ABA Fundamentals

Effects of a variable-ratio conditioning history on sensitivity to fixed-interval contingencies in rats.

Baron et al. (1995) · Journal of the experimental analysis of behavior 1995
★ The Verdict

Reinforcement history matters: prior VR training raises rats’ FI response rates yet still fails to mimic human FI patterns, so rat models have limits.

✓ Read this if BCBAs who use animal data to design human interventions or who study how learning history affects timing.
✗ Skip if Clinicians looking only for immediate treatment protocols with no interest in schedule theory.

01Research in Context

01

What this study did

The team first trained rats on a variable-ratio schedule. After that, they switched the same rats to a fixed-interval schedule. They wanted to see if the earlier VR training would make the rats act like humans on FI.

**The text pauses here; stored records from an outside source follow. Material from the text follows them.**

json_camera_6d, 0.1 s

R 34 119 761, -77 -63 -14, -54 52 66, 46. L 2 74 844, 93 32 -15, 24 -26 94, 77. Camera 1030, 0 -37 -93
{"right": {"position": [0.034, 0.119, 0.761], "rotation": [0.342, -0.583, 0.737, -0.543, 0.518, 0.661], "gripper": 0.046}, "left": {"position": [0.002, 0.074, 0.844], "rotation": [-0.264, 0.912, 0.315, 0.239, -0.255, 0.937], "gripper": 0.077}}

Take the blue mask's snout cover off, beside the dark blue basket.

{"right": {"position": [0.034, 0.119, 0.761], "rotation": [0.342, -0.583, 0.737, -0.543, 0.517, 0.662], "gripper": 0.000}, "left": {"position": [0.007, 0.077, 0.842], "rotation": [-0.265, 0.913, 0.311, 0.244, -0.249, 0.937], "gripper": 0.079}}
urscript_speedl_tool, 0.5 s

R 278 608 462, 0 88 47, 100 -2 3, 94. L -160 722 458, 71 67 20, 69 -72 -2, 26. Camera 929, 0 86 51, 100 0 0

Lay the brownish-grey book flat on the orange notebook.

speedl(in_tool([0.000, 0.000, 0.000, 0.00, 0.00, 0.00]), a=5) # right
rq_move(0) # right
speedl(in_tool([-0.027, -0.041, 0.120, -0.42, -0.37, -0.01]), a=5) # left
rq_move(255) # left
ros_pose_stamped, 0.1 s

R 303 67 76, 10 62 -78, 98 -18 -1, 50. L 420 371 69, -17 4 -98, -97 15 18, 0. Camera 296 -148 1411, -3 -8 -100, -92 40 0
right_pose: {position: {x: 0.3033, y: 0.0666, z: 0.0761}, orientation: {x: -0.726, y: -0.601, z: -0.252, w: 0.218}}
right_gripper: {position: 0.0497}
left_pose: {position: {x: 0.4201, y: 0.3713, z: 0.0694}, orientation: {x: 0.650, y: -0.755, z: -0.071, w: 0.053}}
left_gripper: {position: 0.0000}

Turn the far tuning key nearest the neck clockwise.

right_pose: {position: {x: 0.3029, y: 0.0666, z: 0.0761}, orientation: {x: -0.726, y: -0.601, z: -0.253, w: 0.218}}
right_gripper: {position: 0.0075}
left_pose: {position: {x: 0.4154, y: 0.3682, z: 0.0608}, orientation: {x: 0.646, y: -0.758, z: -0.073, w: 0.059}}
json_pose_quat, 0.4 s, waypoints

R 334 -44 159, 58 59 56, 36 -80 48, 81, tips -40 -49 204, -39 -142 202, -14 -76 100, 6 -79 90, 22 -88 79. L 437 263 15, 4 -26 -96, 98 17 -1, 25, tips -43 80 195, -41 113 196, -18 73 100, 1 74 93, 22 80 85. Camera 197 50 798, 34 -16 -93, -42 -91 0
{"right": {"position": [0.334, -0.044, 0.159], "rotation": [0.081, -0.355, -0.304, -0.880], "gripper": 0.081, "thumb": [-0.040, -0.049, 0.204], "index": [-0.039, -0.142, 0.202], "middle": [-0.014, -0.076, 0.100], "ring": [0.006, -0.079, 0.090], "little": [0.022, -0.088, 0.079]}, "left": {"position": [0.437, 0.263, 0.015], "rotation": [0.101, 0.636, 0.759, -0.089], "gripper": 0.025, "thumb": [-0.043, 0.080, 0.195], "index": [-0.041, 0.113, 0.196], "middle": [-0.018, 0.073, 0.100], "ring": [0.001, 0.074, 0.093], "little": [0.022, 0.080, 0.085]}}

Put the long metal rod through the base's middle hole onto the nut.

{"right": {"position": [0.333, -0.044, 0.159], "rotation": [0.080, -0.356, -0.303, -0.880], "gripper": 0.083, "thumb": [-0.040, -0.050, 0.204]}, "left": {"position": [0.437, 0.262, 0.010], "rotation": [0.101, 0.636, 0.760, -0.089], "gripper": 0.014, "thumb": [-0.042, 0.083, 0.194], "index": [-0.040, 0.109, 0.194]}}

Humans often keep a steady pace on FI instead of showing the usual scallop. The researchers asked whether a VR history would create that same steady pace in rats.

02

What they found

The VR history did raise the rats’ overall response rates on FI. Still, the animals did not copy the human pattern of steady, undifferentiated responding. They kept some rat-typical timing even with the higher rates.

03

How this fits with other research

Pisacreta (1982) and Poppen (1972) showed that human FI performance can lock into persistent pause or constant-rate styles. The 1995 rat study tried to recreate those human styles by giving rats VR experience first. It did not fully work.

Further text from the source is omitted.